Buying The USD/CHF: Key Level At .9579
Shain Vernier • 2 min read
Safe-haven assets have certainly been a hot trade this week. As I mentioned during yesterday’s session, the USD/CHF is coming into an interesting technical area. Geopolitics and economic data are going to drive the Swissie for the next 24 hours. How do we trade it?
Like I said yesterday, when technical levels come together to form support and resistance, good things are likely to happen. The long from the convergence zone is still technically valid. A stop under yesterday's low is a good out while we look for a better entry.
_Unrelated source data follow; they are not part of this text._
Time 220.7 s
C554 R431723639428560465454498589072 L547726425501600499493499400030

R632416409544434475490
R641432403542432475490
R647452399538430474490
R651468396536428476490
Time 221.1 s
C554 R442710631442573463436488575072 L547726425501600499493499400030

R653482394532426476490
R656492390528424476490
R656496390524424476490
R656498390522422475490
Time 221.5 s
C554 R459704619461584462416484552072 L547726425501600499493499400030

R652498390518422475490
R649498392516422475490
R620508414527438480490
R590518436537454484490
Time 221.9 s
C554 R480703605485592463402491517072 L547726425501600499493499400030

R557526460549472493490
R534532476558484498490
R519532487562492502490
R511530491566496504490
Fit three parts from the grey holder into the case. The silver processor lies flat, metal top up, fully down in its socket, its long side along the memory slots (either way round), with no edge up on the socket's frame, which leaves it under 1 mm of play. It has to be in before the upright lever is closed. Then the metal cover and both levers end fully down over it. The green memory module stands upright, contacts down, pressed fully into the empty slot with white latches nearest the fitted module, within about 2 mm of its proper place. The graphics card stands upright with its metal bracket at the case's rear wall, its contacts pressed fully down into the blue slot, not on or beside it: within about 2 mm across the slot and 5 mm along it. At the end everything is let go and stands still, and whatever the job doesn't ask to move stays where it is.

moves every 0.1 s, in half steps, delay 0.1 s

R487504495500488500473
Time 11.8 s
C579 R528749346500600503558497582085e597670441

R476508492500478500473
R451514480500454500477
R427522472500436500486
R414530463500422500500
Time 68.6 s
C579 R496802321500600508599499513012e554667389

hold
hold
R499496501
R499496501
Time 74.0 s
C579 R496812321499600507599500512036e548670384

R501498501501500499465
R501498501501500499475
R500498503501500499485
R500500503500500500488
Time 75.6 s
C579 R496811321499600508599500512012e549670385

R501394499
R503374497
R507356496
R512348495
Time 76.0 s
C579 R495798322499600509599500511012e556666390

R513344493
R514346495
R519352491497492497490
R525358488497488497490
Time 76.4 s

Currently, the USD/CHF is trading dead center of yesterday’s key area:
Wednesday’s USD/CHF Daily Chart
Of course, moving averages update in real time, so here is where those levels stand today:
USD/CHF Daily Chart-Setting Up A Long With Great Trade Location
There are a few important technical levels to be aware of:
Currently, we are trading above last session’s low at .9611
The 20 Day EMA has been updated to .9647
Our 13 Day SMA now stands at .9579
Key support areas beneath current trade are the 50% retracement at .9605 and 62% at .9565
In addition, tomorrow’s CPI releases for the U.S. will drive more participation to the market. The 8:30 AM EST release of the data is likely to bring some of our key levels into play.
The Trade: We are seeing compression in our convergence area. The best course of action is to let the market shake out and wait for an optimal entry.
Going long from the 13-Day SMA is the best long entry on the board. A buy at .9579 with a stop under the round number of .9550 gives a 1:1 ratio on a return to .9604. One can also put a 2:1 ratio in play, and look for an intermediate term rally back towards topside value at .9529.
It is unlikely that we get our price today during the U.S. Session. I look for the trade to go live during the European session or on the U.S. CPI release tomorrow.